Все произошло так быстро. Я даже не помню боль при родах. Все забылось, как только они сказали, что родилась девочка, и шлепнули тебя по ягодицам, чтобы ты заплакала. Я умоляла их позволить мне обнять тебя. Я просто хотела увидеть тебя, почувствовать тебя. Я пыталась сесть и обнять тебя, ощутить твое тепло, которое до этого было моим, но они не ослабляли ремни. Я никогда не чувствовала такого горя и едва ли когда-нибудь почувствую это снова.
Я до сих пор не знаю, как ты выглядишь, и не знаю, увижу ли я тебя когда-нибудь. Они увезли тебя куда-то, пока я завывала в муках. Потом я заснула в родильной палате, а теперь меня привезли в келью. Говорят, мне нужно отдохнуть. Как я могу отдохнуть, если даже не знаю, в порядке ли моя малышка? Как я могу отдохнуть, если не знаю, познакомлюсь ли я когда-нибудь с тобой?
73
Суббота, 3 ноября 2018
По ту сторону окна быстро начал мелькать пейзаж. Канал, который был характерен для пейзажа несколько минут назад, сменился обширными болотами и песчаными отмелями.

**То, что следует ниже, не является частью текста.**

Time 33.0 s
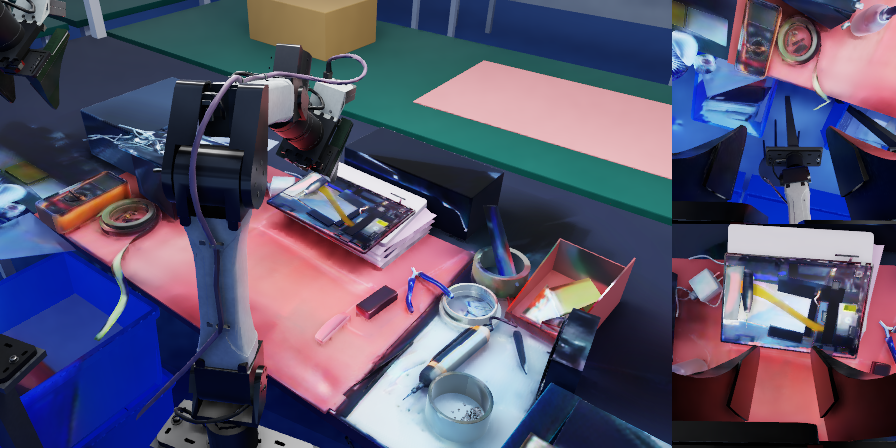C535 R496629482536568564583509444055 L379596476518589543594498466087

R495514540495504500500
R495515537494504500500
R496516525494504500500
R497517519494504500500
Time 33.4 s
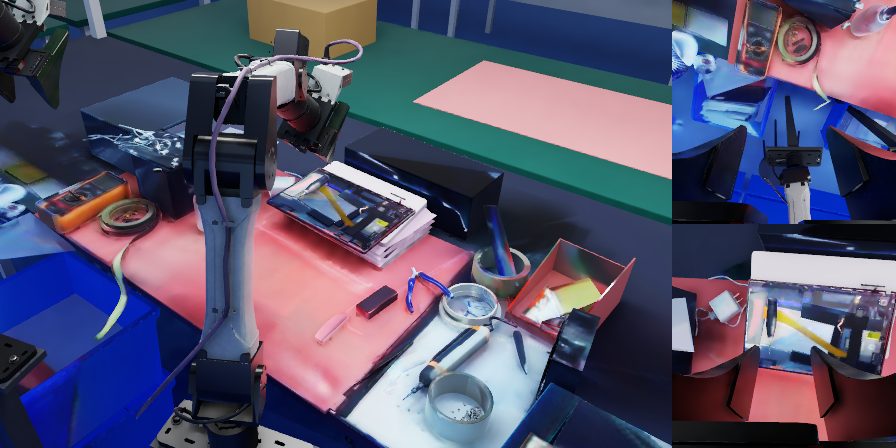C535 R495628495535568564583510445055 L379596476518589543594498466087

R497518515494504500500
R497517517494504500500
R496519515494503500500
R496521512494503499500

Прекрасная панорама, но Сестеро ее почти не замечала. Она не видела баклана, который нырнул в море в нескольких метрах от рельсов и вынырнул на поверхность с серебристой рыбой в клюве. Она также не слышала разговоры редких пассажиров, которые вращались вокруг единственно возможной темы.
Ничего.
Все силы брошены на поиск этого мерзавца Аймара Берасарте, и его вот-вот обнаружат. Однако на душе было неспокойно. Они что-то упускают. Они с Айтором проверили хронологию событий, и у журналиста есть алиби на время убийства Арасели и Чаро. Тысячи слушателей слышали его в прямом эфире.
За окном показались причалы и заброшенная фабрика Муруэты. Чувство вины усилилось. Возможно, Хулия ужа мертва. Она и ее подвела.

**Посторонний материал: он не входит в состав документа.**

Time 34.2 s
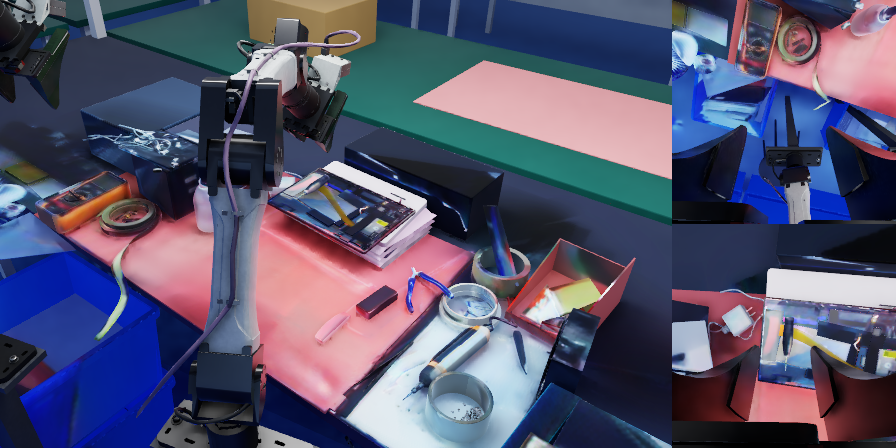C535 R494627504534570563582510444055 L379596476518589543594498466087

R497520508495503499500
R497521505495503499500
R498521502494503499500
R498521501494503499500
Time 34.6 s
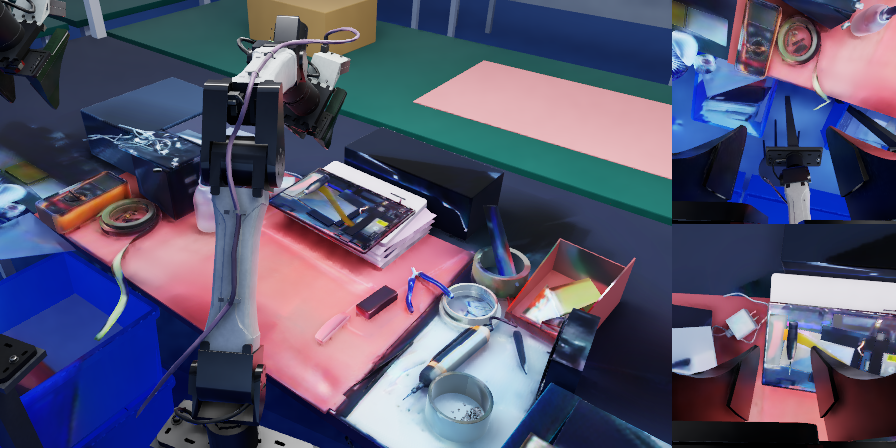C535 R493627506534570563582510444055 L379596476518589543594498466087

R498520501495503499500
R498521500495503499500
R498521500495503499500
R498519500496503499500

— Хулия, — тихонько выдохнула она.
Внезапно она задумалась о связи Хулии с этим делом. Что, если ее не похитили, что, если убийца, которого они ищут, — женщина? Дочь, которая не остановится, пока не убьет свою настоящую мать…
Поезд остановился в Сан-Кристобале. Три пожилые женщины вышли, в вагон зашел старик в очках и берете. Несколько высоток, поспешно возведенных в шестидесятых годах для рабочих, приехавших издалека, на мгновение испортили вид.
Нет, это невозможно. Хулия не убийца.
Сестеро снова набрала номер Рауля. Длинные гудки остались без ответа. Как и раньше.
Черт.
Ей совсем не нравилась эта тишина. Скорее всего, Рауль сейчас под водой, среди крабов и угрей, и до сих пор ничего не знает о Хулии. Когда придут новости, он не сможет простить себя за то, что не участвовал в поисковой операции.